I don't see where the competition is TBH, plenty of resources to go around for short/medium term and little appetite for war (except PRC/US over TW). As for PRC navy, it's doing more deployments abroad, but doesn't have any foreign security commitments. Like there's no reason to war with India, it's border skirmishes were fought with stone and sticks. Neither country interested in ruining "Asian Century". Japan only if they support US in TW scenario. Senkaku/SCS disputes not worth military/navy, relegated to "domestic" matter for coast guard. But yeah the Chinese navy will be used to do navy things for PRC security interests.

> recall Zeihan talking much about the U.S. going to war with China

No he's pretty firm offshore balancer, America can influence abroad at home while most world collapses without US order advocate.

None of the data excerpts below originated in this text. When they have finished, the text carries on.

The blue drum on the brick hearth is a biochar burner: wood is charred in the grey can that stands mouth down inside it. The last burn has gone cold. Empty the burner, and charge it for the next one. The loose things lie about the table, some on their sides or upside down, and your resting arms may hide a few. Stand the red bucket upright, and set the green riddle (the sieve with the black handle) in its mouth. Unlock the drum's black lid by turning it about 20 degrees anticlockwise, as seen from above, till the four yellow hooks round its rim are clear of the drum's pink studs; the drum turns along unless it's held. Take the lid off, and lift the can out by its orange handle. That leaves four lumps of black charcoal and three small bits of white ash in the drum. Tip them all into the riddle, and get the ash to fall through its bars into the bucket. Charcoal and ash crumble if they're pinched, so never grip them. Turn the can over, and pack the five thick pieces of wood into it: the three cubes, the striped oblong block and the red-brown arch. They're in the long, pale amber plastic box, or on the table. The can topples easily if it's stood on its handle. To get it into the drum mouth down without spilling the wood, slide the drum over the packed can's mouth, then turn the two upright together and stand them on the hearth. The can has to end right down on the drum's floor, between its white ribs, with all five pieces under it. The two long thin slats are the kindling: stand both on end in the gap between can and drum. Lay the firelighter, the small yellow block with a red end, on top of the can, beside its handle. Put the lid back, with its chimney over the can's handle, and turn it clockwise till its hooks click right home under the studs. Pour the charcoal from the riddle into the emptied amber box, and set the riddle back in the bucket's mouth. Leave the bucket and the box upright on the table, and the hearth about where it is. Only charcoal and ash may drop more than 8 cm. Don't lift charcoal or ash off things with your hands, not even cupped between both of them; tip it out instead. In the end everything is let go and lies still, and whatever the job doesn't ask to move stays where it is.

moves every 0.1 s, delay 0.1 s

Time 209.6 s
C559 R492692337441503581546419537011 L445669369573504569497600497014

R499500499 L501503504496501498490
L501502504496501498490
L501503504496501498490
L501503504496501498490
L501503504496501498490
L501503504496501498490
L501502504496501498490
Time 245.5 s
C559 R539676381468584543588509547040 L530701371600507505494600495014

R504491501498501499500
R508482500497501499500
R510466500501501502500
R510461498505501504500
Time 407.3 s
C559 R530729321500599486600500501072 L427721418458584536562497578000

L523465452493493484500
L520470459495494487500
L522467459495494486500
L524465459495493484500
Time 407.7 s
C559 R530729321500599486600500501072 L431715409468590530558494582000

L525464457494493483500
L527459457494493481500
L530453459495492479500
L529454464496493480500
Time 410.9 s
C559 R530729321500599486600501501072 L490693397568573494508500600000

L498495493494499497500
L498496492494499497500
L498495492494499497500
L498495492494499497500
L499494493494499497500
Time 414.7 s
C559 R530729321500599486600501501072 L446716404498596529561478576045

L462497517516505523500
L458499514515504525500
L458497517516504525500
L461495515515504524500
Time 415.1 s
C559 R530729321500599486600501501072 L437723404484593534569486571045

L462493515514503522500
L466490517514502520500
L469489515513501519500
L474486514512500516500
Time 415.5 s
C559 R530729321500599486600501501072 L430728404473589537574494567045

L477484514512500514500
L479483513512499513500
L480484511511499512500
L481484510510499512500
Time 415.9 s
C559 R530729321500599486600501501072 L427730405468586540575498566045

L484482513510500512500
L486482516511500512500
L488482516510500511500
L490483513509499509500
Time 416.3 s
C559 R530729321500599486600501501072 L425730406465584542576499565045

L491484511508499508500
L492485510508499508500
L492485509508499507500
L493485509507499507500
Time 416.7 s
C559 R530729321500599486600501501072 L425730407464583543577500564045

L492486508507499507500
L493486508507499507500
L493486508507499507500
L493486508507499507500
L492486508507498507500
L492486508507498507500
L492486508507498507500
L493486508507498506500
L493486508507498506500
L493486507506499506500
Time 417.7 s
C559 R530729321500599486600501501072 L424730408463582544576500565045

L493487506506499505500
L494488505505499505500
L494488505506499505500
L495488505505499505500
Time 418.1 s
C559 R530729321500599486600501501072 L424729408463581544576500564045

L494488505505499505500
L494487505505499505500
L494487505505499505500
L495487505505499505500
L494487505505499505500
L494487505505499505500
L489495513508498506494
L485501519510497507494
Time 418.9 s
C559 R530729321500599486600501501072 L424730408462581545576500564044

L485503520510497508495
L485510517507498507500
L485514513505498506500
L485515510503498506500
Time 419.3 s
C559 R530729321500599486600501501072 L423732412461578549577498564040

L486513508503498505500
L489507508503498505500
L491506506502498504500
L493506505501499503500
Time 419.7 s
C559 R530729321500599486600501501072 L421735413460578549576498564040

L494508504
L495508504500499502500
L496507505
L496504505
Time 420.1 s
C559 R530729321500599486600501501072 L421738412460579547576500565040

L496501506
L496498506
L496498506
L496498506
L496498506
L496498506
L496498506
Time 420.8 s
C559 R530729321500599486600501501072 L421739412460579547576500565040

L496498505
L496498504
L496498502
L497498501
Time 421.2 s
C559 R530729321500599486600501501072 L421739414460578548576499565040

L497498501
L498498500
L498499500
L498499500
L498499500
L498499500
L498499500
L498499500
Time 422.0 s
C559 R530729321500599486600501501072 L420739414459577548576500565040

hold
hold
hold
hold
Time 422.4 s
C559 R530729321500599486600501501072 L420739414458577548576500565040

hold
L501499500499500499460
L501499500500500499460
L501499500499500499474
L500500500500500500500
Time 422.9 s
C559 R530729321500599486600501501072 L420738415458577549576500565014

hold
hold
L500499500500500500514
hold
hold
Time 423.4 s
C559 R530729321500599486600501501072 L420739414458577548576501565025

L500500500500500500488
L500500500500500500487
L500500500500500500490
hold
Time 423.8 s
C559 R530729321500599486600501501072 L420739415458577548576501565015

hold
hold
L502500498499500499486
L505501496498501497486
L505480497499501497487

Surrounding PRC with missiles is talking point commonly associated with malacca blockade talk. But US bipartisian anti-PRC FP looks to be doubling down on interdicting directly in TW, because loss of TW risks collapse of US East Asian security architecture. Zeihan thinks PRC will collapse so why bother.

> pessimistic

For the audience his writing caters to (US exceptionalist), his pitch is (IMO) disguised pessimism - having rolled natural 20s on geography US has to work hard to fail, vs US competitors has to work hard to succeed (but here are surface analysis of why they won't). Like credit to him he does acknowledge US failings / challenges because the politics in US geopolitics has been underperforming, but he tends to trivialize US challenges with "at least our adversaries are doomed".